On 1/3/24 16:09, Chuck Peplinski wrote:
If the R-Pi guys are being responsive, I wonder if you find any answer about the SPI interface for the Mesa boards?  I found that linux-cnc reported SPI errors when trying to talk to the 7C81.  I'm new to the Linux-CNC community, so maybe I'm doing something else wrong.  But I got the idea on the forums that there was some known issues with SPI on the R-Pi5.

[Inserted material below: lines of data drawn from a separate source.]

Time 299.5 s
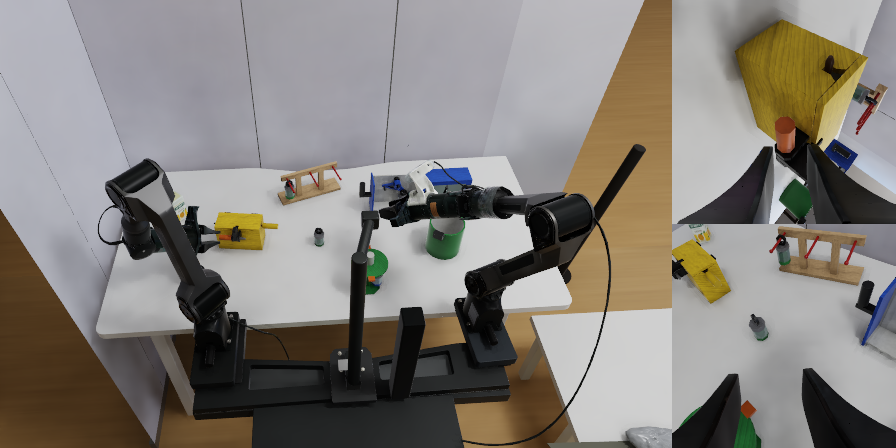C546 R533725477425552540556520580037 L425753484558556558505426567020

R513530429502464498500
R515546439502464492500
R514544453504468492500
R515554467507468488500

As a user using rpspi to a mea 7i90HD, I was amazed that when subbing an rpi4b for a 3b required no changes to the spi bus. Part of the timing that makes it work is the nanosecond lags between the clock and data tines, extremely critical when the speeds are as high as they are, the write from the pi to the mesa card is 42+ megabaud! And the corresponding read is at half the 50 megacycle clocking speed of the mesa card or 25 megabaud. the rise and fall times of the actual transistors used are extremely critical and any change in the device geometry that changes this waveform cannot be well seen with a 100 mhz scope, one of the reasons I now own the fastest sampler Siglent makes, a 4 channel color channel with a 350 mhz bandwidth on all 4 channels, worth $3400 USD when I bought it nearly 3 years ago. The differences you can see are amazing. One of the things I noted was that to make it work error free on the pi3 was that it worked well with the scope probe attached to the clock but not so well w/o it, so I wound up with a 10 pf cap to ground on the pi3, but didn't need it when the pi4b was substituted. Based on that I concluded that the speed of the transistor was part of the magic sauce that made it work.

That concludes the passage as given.